La prestidigitación como contraseña o “Rosebud” y la truca del cine como ilusión del poder total. Es el Welles omnisciente de los comentarios en off dichos con voz tonante. Del artífice del tiempo fílmico forzado con elipsis y raccontos. Del realizador de mirada altiva que demuestra con el virtuosismo de los contrapicados, como los de El proceso, o con la amplitud de sus planos secuencias o con la densidad de los claroscuros, como los de La dama de Shangái, rasgos de un estilo “visible” que alarmó a los conservadores de Hollywood.

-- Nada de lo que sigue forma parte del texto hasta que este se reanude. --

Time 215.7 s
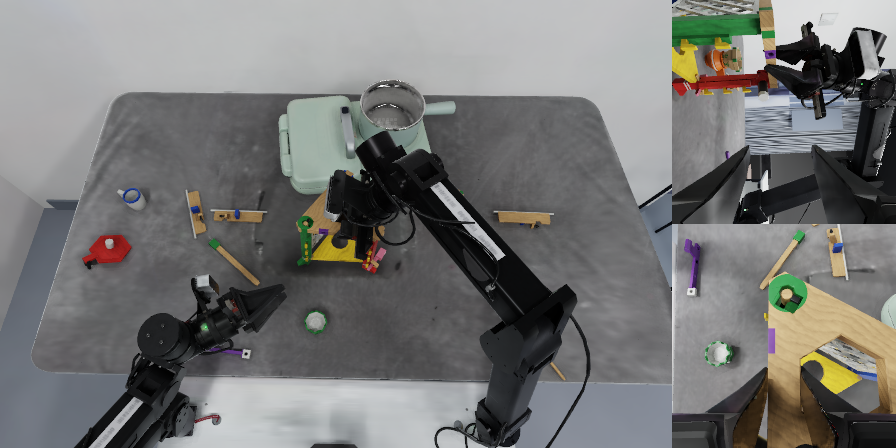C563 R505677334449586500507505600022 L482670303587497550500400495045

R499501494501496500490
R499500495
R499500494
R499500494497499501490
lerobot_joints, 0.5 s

Es decir, de ser intransigente aun en la caída.

Pero hay un Welles relajado y gozoso que se puede preferir antes que todos: el que hizo de John Falstaff en Campanadas a medianoche: pícaro, procaz, ebrio, excesivo, inmenso como un tonel, con risa de trueno. Él administra el poder supremo e irrenunciable: el de su propia libertad.

(Este artículo amplía otro, sobre Ciudadano Kane, publicado hace unos años en el blog)

Ricardo Bedoya

One thought on “En el centenario de Orson Welles

  1. Al parecer, hay inconvenientes que están frenando la terminación de “The other side of the wind”. ¿Tienes información al día de cómo están las cosas?